Ser usuario de drogas es estar fuera de la sociedad. O, peor aún, es estar contra la sociedad. Es representar un peligro potencial, una fuente de temor y riesgo para los demás que debe ser acotada, controlada, encerrada, vigilada, readaptada si es posible. Si se es usuario de drogas, el ordenamiento jurídico actual, el régimen de la aún vigente ley 23.737, ofrece dos caminos con destinos apenas divergentes y que tienen las restricciones a la libertad como elemento común: se es delincuente o se es enfermo.

Pero ya iniciado un proceso judicial, ya puesta a funcionar la maquinaria jurídica y represiva, la diferencia entre ser declarado enfermo o delincuente no es menor. No es igual un tratamiento de “rehabilitación para adictos” que los métodos de los agentes penitenciarios de cualquier cárcel del país.

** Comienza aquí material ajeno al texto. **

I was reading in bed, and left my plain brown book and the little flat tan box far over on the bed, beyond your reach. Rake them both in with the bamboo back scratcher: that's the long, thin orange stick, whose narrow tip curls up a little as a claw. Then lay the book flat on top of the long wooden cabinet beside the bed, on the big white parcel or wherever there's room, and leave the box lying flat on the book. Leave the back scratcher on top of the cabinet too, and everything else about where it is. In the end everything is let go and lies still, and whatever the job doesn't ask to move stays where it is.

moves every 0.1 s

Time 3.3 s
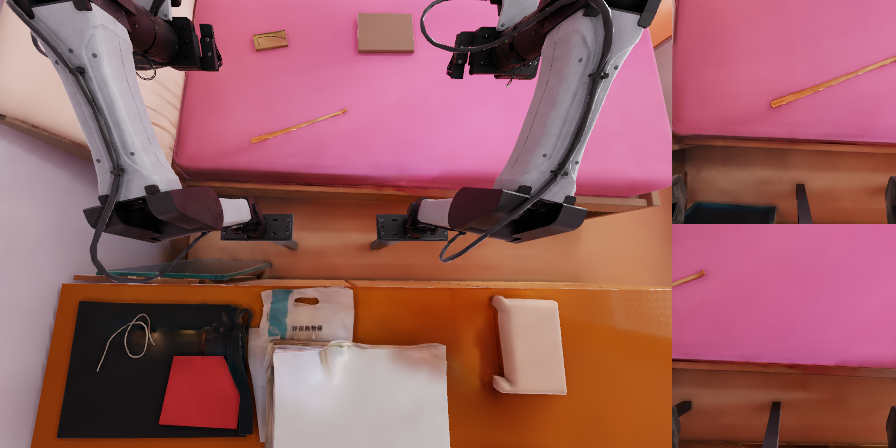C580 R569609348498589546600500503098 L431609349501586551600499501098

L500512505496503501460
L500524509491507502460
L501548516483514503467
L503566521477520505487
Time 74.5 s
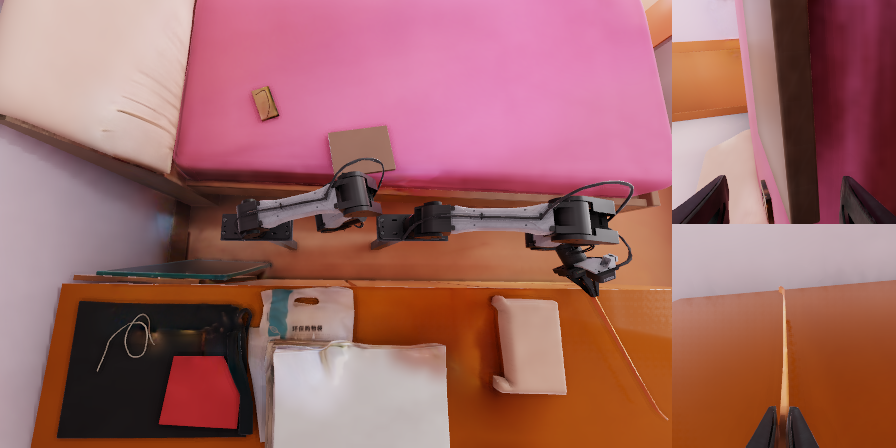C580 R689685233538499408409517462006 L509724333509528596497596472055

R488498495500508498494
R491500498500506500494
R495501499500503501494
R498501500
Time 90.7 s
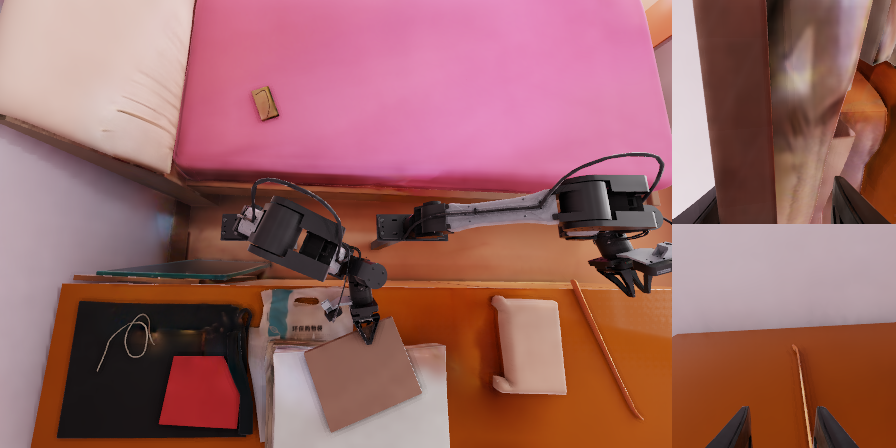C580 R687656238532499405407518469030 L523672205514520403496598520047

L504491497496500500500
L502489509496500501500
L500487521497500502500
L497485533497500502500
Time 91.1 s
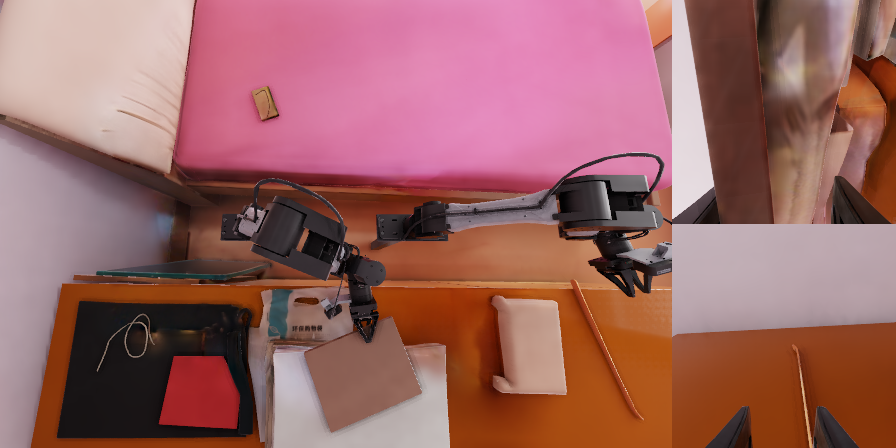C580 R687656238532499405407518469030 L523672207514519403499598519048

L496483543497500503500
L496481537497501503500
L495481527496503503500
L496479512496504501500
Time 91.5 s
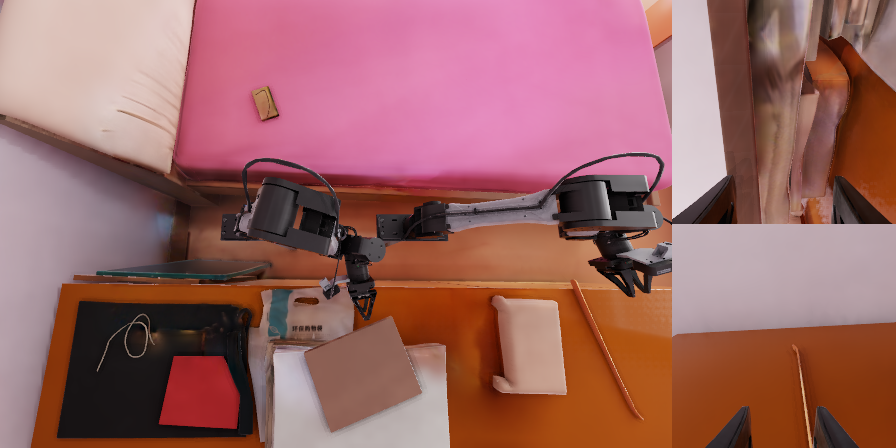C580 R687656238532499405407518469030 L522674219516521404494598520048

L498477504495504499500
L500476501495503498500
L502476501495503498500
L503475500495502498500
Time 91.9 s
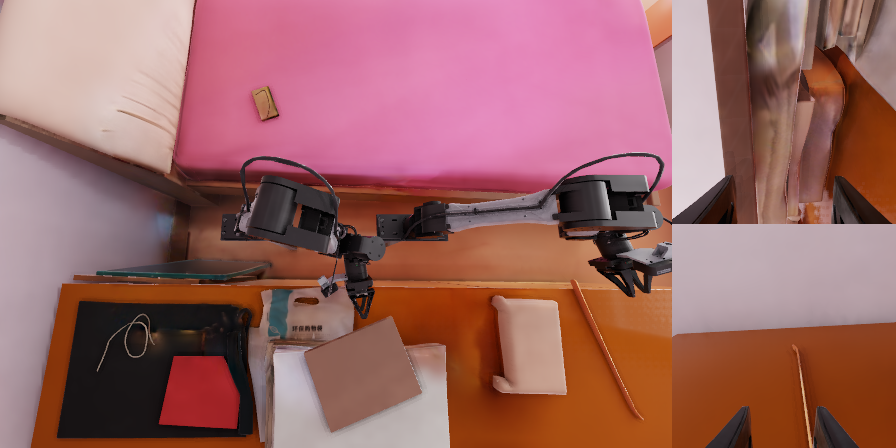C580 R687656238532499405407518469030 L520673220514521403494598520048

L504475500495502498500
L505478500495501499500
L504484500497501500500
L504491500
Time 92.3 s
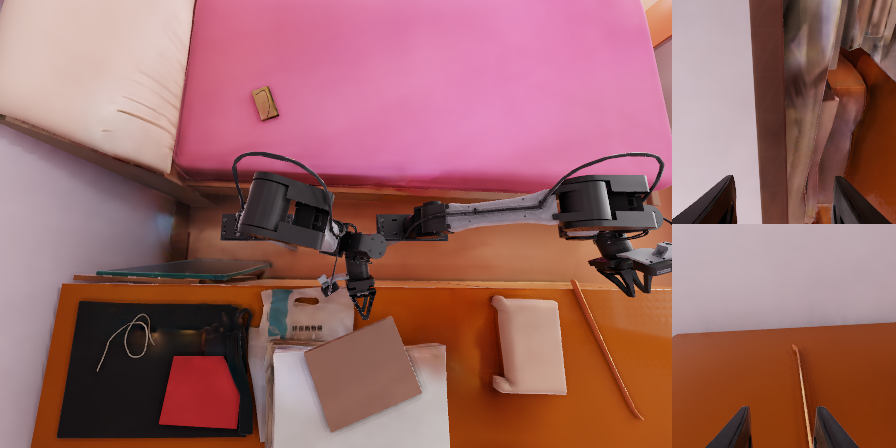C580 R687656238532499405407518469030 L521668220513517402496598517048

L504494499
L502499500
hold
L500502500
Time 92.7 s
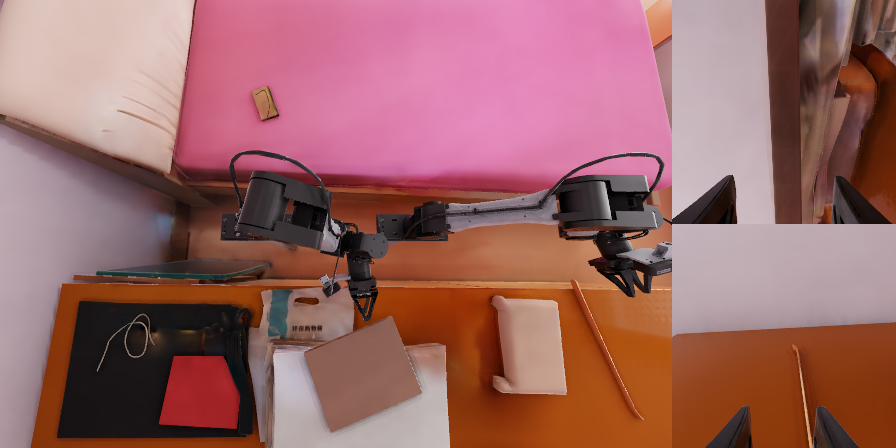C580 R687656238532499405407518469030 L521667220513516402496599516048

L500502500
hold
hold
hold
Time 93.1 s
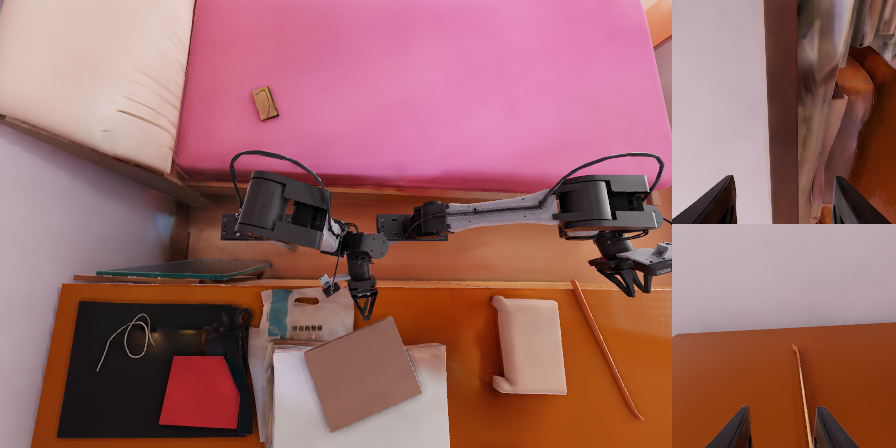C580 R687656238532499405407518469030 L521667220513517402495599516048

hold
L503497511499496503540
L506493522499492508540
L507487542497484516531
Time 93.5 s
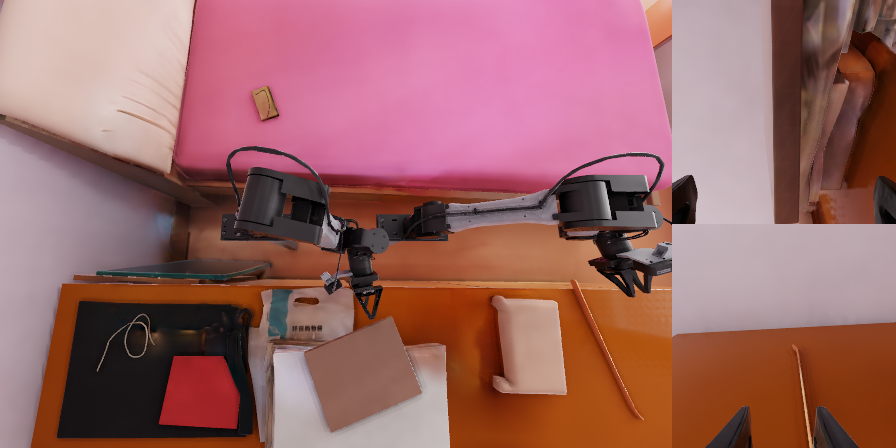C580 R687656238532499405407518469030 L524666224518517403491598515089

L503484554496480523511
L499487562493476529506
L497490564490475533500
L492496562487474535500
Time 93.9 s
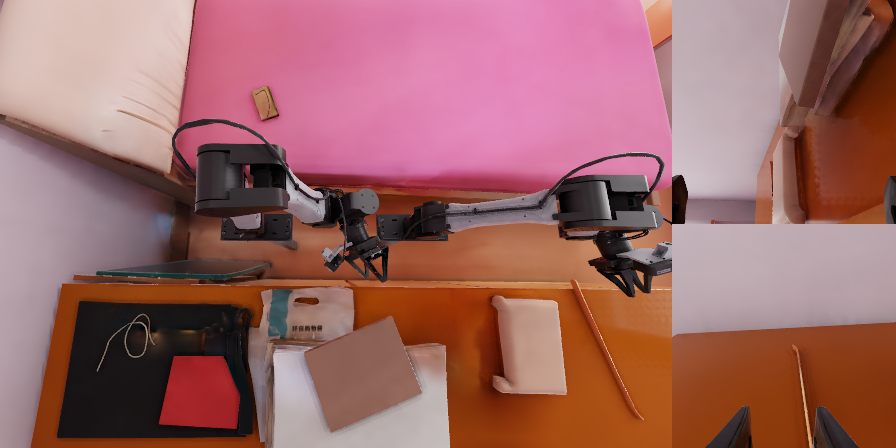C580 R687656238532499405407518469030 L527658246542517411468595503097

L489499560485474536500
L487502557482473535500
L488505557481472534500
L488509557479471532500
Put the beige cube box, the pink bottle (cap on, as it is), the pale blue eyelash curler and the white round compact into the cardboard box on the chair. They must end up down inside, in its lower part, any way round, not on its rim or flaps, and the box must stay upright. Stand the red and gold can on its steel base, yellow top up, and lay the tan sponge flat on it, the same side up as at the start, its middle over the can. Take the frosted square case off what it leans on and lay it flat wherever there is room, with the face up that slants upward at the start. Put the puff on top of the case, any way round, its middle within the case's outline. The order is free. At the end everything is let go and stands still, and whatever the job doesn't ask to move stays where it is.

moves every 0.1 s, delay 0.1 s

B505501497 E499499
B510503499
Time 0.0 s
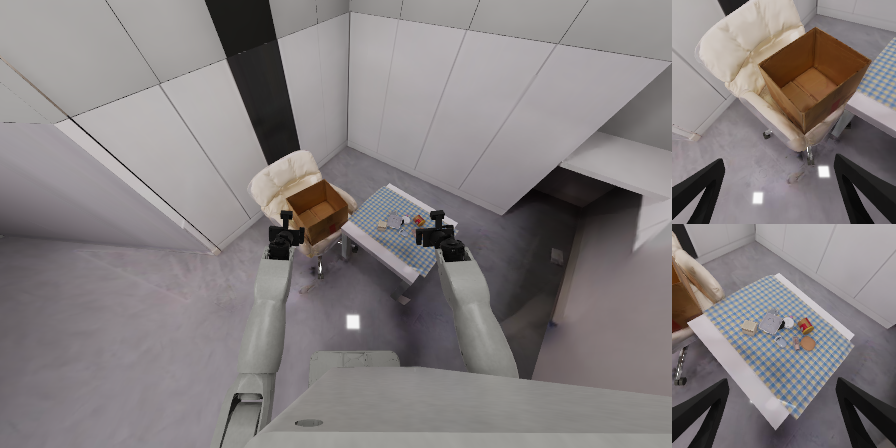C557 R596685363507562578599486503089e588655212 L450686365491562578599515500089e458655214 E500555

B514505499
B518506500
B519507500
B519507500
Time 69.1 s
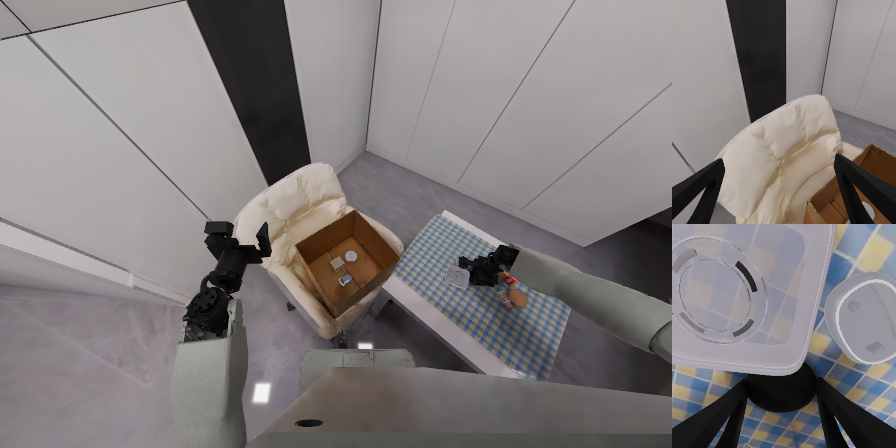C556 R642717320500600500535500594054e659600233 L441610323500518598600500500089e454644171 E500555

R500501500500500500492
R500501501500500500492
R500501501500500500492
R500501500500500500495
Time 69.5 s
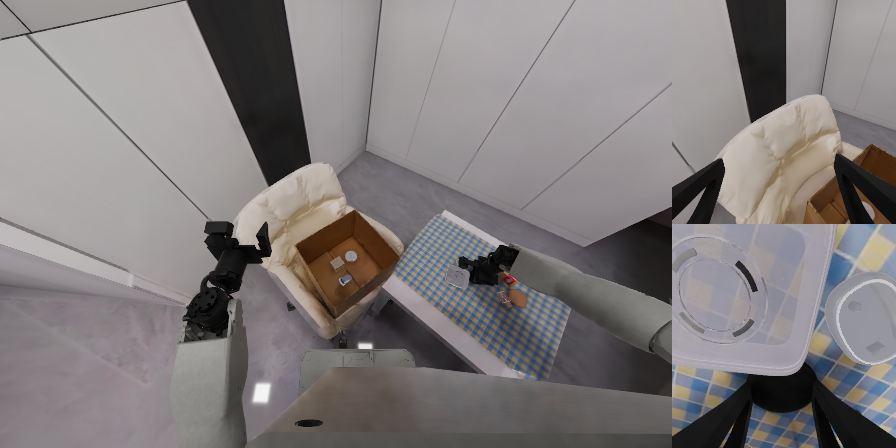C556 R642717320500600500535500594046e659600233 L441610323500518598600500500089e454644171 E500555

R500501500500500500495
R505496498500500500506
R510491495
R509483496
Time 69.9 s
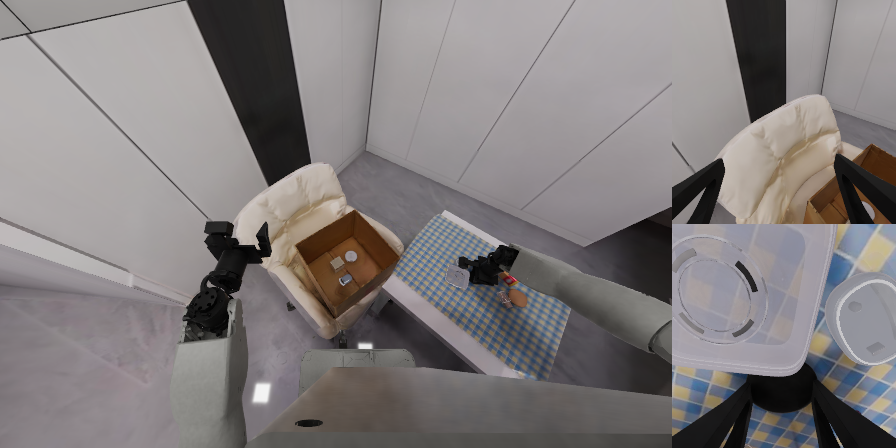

Y entonces el problema es que la Ley de Drogas, aplicada durante las últimas dos décadas, no establece siquiera criterios claros para determinar de qué lado se está de la fina línea que separa las figuras de la tenencia simple y la tenencia para consumo. Así, a la ominosa legislación se le suma la arbitrariedad de los jueces que deben decidir sobre qué tipo de inadaptado es el acusado.

En ese momento del proceso la ley se hace a un lado para dar paso a representaciones de la medicina, la psiquiatría y el sentido común que se ponen en juego para definir al acusado y argumentar esa definición. Familiares, amigos, testigos son escuchados para que un tribunal pueda establecer qué clase de peligro representa el sospechoso, de qué forma habrá que encerrarlo.

La antropóloga Florencia Corbelle, autora de La construcción del consumidor de drogas en el proceso judicial, explica que así “la mirada se posa no sobre lo que se hizo, no sobre el acto, sino sobre el actor, sobre la persona, y no sobre lo que pasó, sobre la acción realizada, sino sobre lo que es capaz de hacer el imputado”.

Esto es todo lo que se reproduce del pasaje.